Dikayuhnya sepedanya dengan penuh semangat. Lagit biru dan gumpalan awan berarak menemani gadis Anggrek ke sekolah. Yakin, hari ini akan menjadi hari yang indah. Untuk mengisi waktu saat menanti sore menjelang dan Eria menemuiku, seperti biasa, yang kulakukan hanyalah duduk dan diam di atas kursi roda. Beberapa orang mungkin iri denganku yang hidup makmur walau hanya duduk dan diam. Tapi mereka salah. Aku tak bahagia di sini. Ku sesali semua yang telah ku lakukan 2 tahun lalu. Yaa.. tapi penyesalanku kini tak akan kembali merubah bubur menjadi nasi. Begitulah.. manusia hanya bisa menyesal di belakang.
Seorang pria datang menghampiriku. Motornya di parkirkan di luar pagar. Ia terlihat panik dan tergesa-gesa. ‘Sepertinya ada sesuatu yang terjadi pada Tante Rose saat bekerja..’, pikirku.
“maaf.. apa benar ini rumah Ibu Michelia..?”, tanya lelaki tersebut.
“ooh.. bukan.. Rumah Ibu Michelia yang nomor 36. Rumah cat hijau di sebelah..”, jawabku ramah.
“oh.. terima kasih informasinya..”
“iya sama-sama..”
Lelaki itu berbalik dan dengan terburu-buru menuju ke rumah Ibu Michelia, Ibu dari Eria. Awalnya kupikir lelaki itu adalah suami atau saudara dari Ibu Michelia. Tapi tak lama setelah lelaki itu masuk ke rumah, Ibu Michelia keluar dan pergi bersama lelaki itu dengan raut cemas. Dan aku hanya bisa menebak-nebak apa yang sebenarnya terjadi dan berharap semua tetap dan akan baik-baik saja.
***
Ku pikir ini sudah cukup sore. Seharusnya sekarang Eria sudah berada di sini menemuiku.
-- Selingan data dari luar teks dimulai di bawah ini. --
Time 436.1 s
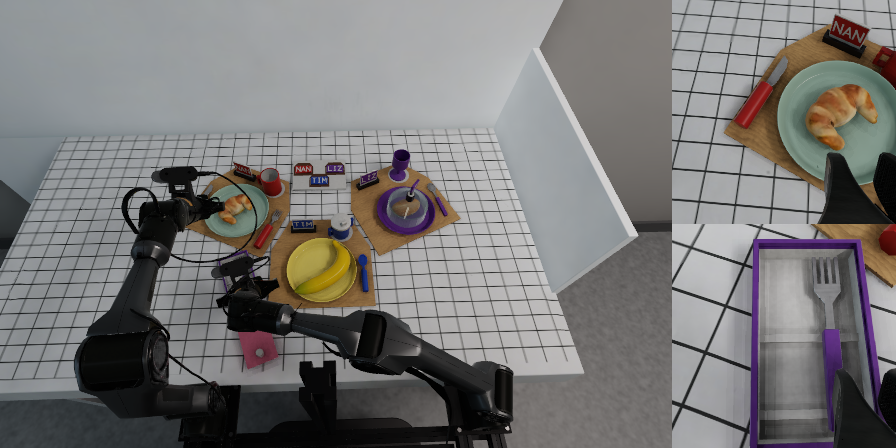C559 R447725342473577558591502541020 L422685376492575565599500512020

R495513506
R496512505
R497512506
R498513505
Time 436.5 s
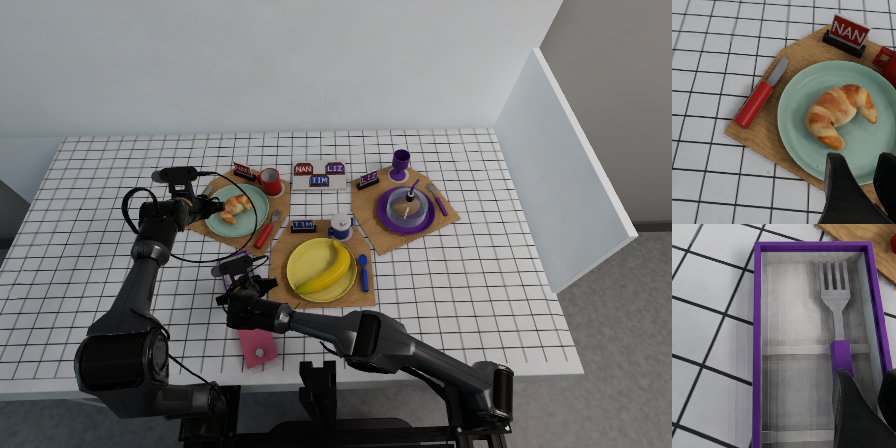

Sebuah mobil ambulance melintas di depan rumahku. Mobil itu terlihat berhenti di halaman rumah Eria. Para tetangga mulai berkumpul di sana. Apa yang terjadi..? apa yang terjadi pada Eria..? aku harus ke sana. Bersama kursi rodaku, aku berusaha berjalan ke rumah Eria. Terlihat Ibu Michelia menangis pilu di depan sesosok tubuh mungil yang terbujur dan tertutup kain putih di ruang tamu.
“Itu bukan Eria kan..?itu bukan Eria.. pasti itu bukan Eria..!!”, teriakku dari muka pintu. Itu berhasil membuat para tetangga menujukan pandangan mereka ke arahku.
“itu Eria.. dia Eria..!!”, jawab Ibu Michelia lirih. Itu adalah satu kata paling lirih yang sanggup memukul keras hatiku. Eria telah berjanji padaku untuk menemuiku sore ini dan mengambil hadiah yang telah kujanjikan. Tapi sekarang yang terjadi adalah aku yang menemuinya. Aku menemuinya dalam keadaan yang tak pernah terbayangkan sebelumnya. Sendi-sendinya telah kaku. Darahnya telah membeku. Sekujur tubuhnya melepuh.. Dia terlalu berani sebagai seorang gadis kecil. Mengorbankan nyawanya sendiri untuk menyelamatkan seorang sahabat yang terjebak dalam api saat sebuah kebakaran terjadi di sekolahnya siang tadi.
Dan sekali lagi, setangkai Anggrek gugur. Setangkai Anggrek pergi meninggalkanku dan sebuah cempaka putih untuk selamanya. Dan kejadian yang sama seperti dua tahun lalu terulang. Semuanya sama. Sebelum mereka pergi, sebuah bibit Anggrek dititipkannya padaku agar aku tetap bisa melihat senyum mereka saat Anggrek Vanda dan Anggrek Eria Flvascen mekar. Cara yang indah untuk berpamitan denganku. Tapi, seindah apapun cara mereka, tetap saja itu sangat menyakitkanku.
‘Eria..kau terlahir sebagai pahlawan dan pembawa kebahagiaan di dunia meskipun hidupmu singkat. Selamat jalan Eria.. sampaikan salamku pada Vanda di surga. Sampaikan salam rinduku padanya.’